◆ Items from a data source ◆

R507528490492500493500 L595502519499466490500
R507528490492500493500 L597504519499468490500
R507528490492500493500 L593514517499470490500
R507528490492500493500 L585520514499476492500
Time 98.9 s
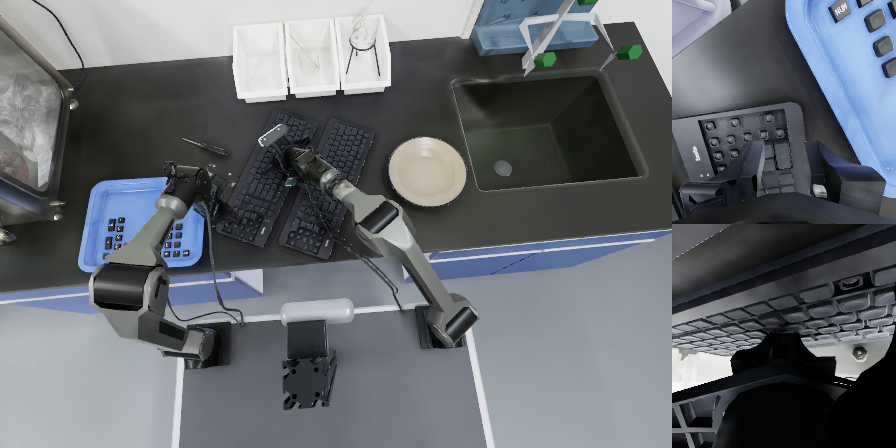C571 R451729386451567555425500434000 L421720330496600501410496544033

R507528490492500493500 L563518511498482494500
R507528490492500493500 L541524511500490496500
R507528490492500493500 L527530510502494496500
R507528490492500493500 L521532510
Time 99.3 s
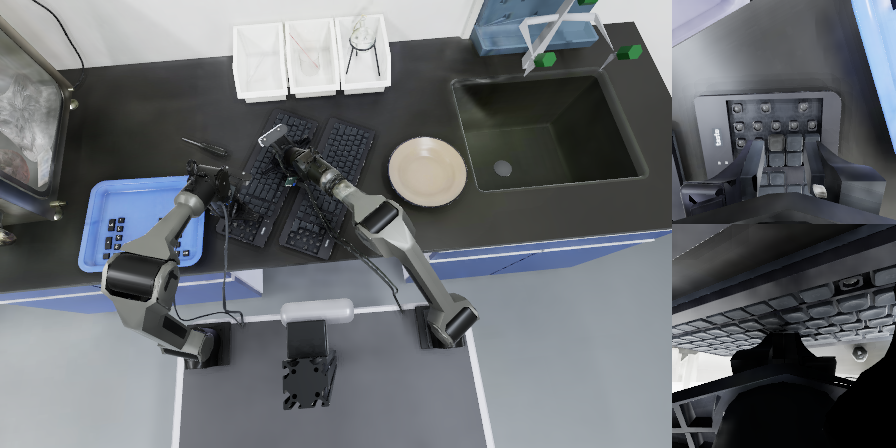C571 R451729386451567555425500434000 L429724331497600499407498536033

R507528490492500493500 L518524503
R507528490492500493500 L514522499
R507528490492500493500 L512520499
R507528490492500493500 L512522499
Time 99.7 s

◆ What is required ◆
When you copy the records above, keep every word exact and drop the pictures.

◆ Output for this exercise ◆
R507528490492500493500 L595502519499466490500
R507528490492500493500 L597504519499468490500
R507528490492500493500 L593514517499470490500
R507528490492500493500 L585520514499476492500
Time 98.9 s
C571 R451729386451567555425500434000 L421720330496600501410496544033

R507528490492500493500 L563518511498482494500
R507528490492500493500 L541524511500490496500
R507528490492500493500 L527530510502494496500
R507528490492500493500 L521532510
Time 99.3 s
C571 R451729386451567555425500434000 L429724331497600499407498536033

R507528490492500493500 L518524503
R507528490492500493500 L514522499
R507528490492500493500 L512520499
R507528490492500493500 L512522499
Time 99.7 s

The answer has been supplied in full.